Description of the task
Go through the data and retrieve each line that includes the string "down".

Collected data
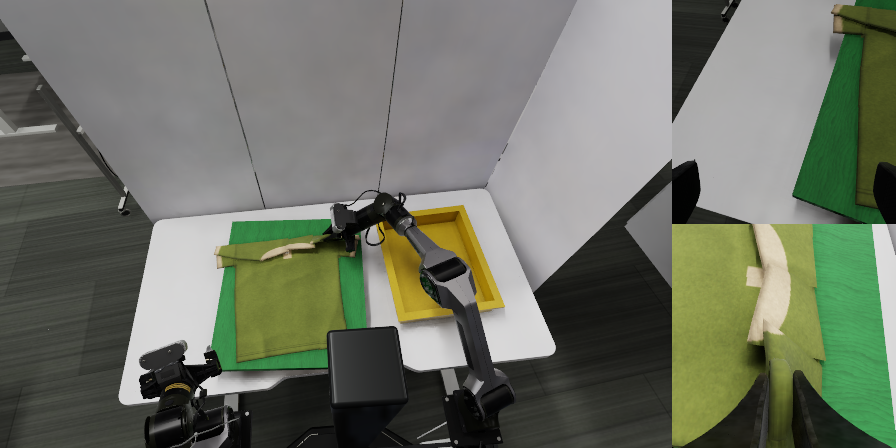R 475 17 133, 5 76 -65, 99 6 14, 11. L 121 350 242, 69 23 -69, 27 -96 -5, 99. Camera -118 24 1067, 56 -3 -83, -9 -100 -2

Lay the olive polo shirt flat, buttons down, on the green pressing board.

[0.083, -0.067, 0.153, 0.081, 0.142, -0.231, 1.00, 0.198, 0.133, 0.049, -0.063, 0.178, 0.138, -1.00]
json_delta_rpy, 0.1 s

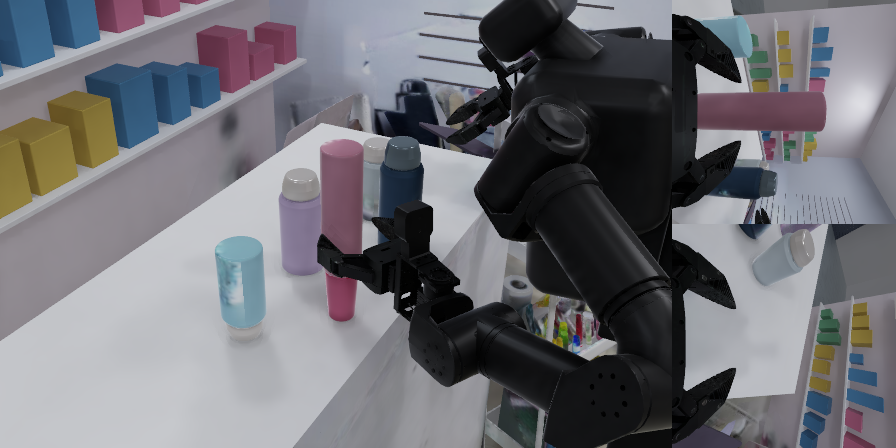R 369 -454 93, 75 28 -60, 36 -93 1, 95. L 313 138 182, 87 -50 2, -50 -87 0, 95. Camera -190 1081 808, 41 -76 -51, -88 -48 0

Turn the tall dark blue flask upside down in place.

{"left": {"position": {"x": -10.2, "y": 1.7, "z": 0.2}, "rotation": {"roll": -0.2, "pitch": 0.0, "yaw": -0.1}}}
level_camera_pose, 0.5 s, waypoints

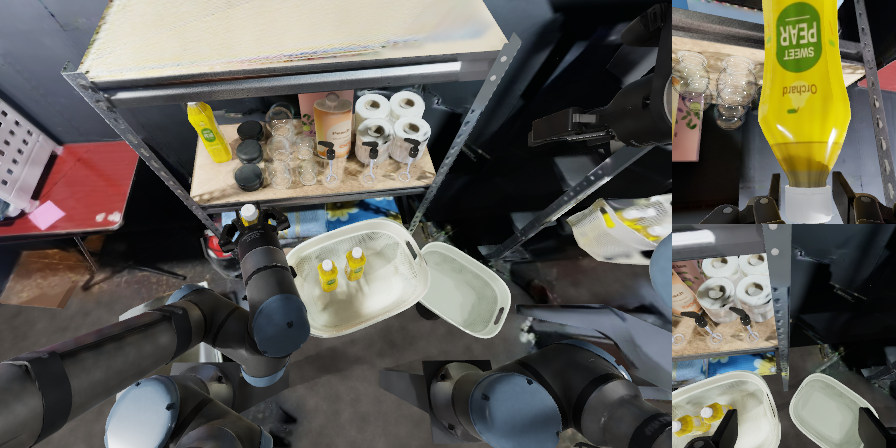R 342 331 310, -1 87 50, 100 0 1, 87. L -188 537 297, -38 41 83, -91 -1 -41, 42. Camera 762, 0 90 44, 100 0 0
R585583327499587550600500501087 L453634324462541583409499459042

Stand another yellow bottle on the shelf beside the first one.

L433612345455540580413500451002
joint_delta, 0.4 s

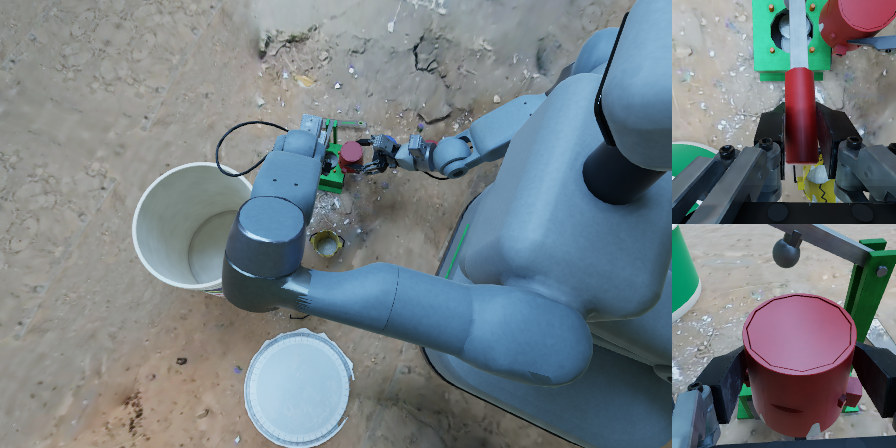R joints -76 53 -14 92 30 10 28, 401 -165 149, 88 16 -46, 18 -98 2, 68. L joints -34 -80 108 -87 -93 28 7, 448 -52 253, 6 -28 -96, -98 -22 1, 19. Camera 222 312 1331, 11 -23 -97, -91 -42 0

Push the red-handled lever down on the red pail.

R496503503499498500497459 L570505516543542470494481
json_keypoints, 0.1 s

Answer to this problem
Lay the olive polo shirt flat, buttons down, on the green pressing board.
Turn the tall dark blue flask upside down in place.
Push the red-handled lever down on the red pail.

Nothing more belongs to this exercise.